The API sequence is a popular type of feature widely adopted by dynamic malware detectors [1, 2, 3, 4, 5, 6, 7, 8, 9, 10], mainly because API sequences are essential in understanding malware behaviors. In our experiments, we validate the effectiveness of MME by enhancing the LSTM and Text-CNN models. There indeed are many other DNN models such as Bi-LSTM, Gate-CNN, or even more variant models commonly used for learning API sequences [4, 5, 6, 10, 47, 48]. Although these models are not individually validated in this paper, they also require the API sequence embedding and encoder training process. We believe that the MME approach can also be applied to these models and achieve similar enhancement effects.

In reality, there are a few instances where the attack methods of certain malware are so advanced that their behavior bears very little similarity to previous malware. For such newly emerged malware, the performance of MME may weaken. In such cases, drift sample detection methods [16, 17] can be used to identify such samples, as they deviate significantly from the original data distribution. Then, such overly advanced malware can be collected and labeled for updating models. We believe that utilizing the MME enhanced models in conjunction with periodic drift sample detection can better address the continuous evolution of malicious software.

To obtain the raw API sequences, sandboxes are widely used to execute malware inside virtual machines and monitor APIs with API hooking techniques. Sandbox evasion refers to techniques employed by malware to avoid detection or analysis within a sandbox environment [49]. For example, when malware detects that it is running within a sandbox environment, it can refrain from executing any malicious operations, or even disguise itself as a legitimate application to exhibit benign behavior.
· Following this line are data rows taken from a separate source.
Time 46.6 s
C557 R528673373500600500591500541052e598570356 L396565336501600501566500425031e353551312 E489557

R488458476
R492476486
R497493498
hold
The key to combating such “environment-aware” malware is to optimize the sandbox environment to closely resemble a real system environment. In the sandbox used for experiments, we simulate some user actions (such as clicking a button, typing some texts, etc.) to trigger malware real behaviors. We further utilize the statistical model proposed by Miramirkhani et al. [50] to optimize and fine-tune the sandbox, making it even closer to a real system environment. We believe these operations can help the sandbox capture the real API sequences of malware. In future works, solutions [51, 52, 53, 54] focusing on detecting sandbox evasion can be used to further optimize this issue.